First of all, the Metropolitan powers which have to respond to the economic interest group of the international companies which exert pressure on them is not yet fully convinced that the Anguillan cancer is sufficiently large to infect the whole area and upset the stability required by the companies who invest in the Caribbean.

Secondly, Bradshaw is an unpalatable ally to anyone.

Thirdly, I submit the international…the North Atlantic former imperial power has not intervened because Jamaica has created a gap in the camouflage of Caribbean consensus on intervention, which leads me to my fourth and final point.
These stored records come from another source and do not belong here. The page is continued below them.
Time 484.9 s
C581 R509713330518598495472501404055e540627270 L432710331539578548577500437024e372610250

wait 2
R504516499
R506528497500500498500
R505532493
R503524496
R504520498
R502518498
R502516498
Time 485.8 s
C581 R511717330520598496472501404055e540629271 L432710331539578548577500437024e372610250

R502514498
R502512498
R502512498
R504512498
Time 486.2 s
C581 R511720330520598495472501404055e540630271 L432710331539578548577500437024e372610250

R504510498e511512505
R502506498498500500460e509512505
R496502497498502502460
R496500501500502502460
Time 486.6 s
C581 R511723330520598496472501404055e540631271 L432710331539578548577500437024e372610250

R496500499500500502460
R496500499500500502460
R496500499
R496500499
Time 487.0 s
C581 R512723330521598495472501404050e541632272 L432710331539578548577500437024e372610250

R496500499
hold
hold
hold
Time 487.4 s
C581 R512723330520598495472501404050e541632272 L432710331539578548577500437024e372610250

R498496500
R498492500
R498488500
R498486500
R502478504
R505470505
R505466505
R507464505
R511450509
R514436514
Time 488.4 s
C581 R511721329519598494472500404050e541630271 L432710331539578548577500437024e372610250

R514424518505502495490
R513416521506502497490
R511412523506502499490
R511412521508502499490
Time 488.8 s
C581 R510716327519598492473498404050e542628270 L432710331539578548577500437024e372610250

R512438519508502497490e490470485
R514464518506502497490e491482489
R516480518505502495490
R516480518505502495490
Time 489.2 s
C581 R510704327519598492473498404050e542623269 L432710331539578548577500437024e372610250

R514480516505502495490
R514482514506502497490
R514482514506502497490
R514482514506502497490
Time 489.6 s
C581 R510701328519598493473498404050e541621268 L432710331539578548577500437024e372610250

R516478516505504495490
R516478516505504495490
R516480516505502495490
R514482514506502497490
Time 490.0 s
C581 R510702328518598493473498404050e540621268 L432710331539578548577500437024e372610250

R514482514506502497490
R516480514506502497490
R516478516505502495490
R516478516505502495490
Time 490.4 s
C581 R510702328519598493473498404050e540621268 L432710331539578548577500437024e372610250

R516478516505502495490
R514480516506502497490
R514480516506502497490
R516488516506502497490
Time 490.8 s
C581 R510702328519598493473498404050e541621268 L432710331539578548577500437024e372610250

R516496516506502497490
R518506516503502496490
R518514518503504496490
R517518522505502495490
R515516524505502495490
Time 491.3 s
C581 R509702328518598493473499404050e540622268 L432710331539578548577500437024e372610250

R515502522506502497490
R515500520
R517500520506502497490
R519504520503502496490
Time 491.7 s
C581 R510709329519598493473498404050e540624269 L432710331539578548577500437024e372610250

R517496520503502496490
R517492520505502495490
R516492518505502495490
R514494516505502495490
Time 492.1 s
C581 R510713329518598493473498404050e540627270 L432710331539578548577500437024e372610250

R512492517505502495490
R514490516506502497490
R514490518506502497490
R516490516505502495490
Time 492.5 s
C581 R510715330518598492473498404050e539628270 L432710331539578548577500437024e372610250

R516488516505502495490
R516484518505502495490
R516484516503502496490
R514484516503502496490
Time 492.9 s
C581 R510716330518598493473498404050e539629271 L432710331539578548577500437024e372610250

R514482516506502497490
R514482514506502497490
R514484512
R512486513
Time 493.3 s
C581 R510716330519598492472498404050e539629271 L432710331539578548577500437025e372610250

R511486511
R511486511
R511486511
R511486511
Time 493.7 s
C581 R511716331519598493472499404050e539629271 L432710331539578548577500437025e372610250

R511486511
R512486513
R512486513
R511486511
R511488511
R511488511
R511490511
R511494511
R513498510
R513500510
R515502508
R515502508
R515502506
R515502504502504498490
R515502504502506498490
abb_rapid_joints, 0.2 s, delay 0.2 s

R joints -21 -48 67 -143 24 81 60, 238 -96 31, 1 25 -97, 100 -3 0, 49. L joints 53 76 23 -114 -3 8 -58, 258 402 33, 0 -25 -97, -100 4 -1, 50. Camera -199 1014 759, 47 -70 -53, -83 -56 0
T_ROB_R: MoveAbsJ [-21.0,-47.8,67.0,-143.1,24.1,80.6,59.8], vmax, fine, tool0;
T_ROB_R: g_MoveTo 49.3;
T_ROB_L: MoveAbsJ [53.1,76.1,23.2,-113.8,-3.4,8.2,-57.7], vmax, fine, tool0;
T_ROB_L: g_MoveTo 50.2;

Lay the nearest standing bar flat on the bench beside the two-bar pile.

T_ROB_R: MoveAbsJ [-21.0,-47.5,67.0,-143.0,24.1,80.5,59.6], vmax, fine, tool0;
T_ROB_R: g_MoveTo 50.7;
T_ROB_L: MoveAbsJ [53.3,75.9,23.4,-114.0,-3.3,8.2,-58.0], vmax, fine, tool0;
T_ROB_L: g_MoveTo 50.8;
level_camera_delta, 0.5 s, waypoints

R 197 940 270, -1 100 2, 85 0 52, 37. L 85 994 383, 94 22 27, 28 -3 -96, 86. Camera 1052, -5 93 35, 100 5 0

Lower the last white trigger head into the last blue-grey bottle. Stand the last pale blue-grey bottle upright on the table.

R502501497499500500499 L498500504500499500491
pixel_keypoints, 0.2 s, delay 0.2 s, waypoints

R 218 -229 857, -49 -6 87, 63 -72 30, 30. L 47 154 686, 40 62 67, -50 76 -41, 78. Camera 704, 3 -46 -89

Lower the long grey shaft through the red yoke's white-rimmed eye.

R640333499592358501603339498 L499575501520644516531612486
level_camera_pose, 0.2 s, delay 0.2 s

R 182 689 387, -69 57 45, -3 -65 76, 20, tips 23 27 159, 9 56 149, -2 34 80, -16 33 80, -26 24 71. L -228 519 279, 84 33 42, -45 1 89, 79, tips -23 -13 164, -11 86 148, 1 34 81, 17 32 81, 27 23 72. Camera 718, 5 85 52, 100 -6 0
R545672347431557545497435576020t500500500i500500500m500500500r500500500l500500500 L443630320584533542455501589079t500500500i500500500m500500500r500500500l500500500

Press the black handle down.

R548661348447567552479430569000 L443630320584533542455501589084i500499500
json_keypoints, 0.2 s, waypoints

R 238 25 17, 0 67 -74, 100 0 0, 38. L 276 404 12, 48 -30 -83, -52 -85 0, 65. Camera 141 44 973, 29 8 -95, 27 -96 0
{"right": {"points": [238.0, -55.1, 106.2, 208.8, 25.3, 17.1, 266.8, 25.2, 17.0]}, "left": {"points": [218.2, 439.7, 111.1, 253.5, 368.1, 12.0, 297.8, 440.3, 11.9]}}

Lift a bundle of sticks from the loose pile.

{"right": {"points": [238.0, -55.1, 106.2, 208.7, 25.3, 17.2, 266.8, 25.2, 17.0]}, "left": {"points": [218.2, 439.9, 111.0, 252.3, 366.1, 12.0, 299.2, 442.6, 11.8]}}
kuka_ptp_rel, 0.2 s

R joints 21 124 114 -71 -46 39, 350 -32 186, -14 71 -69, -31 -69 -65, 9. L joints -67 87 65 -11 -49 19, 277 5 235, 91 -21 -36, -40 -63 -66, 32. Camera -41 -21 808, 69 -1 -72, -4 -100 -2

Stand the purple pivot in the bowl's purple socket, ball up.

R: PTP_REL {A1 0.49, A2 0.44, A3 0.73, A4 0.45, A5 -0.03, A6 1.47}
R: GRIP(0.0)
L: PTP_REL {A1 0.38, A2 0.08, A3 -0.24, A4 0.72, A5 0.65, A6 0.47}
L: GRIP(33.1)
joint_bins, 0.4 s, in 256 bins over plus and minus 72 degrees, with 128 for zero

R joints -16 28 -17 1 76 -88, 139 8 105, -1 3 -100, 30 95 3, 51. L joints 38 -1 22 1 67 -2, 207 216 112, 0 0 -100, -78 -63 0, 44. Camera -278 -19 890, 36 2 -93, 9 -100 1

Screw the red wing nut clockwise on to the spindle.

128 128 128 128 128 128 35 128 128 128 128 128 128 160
Why has Jamaica adopted this position? Where should she go from here?

In Guyana, Burnham’s Government is in power because of a constitution officially engineered by the British Government. Furthermore, the recent constitutional history of Guyana is one of consistent violent opposition to constitutional instrument. Clearly the national interests of Guyana cannot lie in appearing to sanction or corroborate the violent overthrow of constitution.

Similarly Trinidad. Dr. William. faces increasing disillusionment among his population and an increasing divisiveness between the Indian and Negro section in Trinidad. Clearly also Dr. Williams cannot sanction constitutional overthrow.

Jamaica, however, has stood up for the principle, albeit belatedly, that we ought not to intervene in the face of local resistance to fight because I think we have assumed the Anguillan crisis to be remote. And this is where Mr. Chairman, I come back full circle to my first point. The Anguillan situation is not remote. It lies within the West Indian territories and in the further discussion, I see my time running out, I will have certain policy suggestions as to how Jamaica s course of action should proceed from here. Thank you.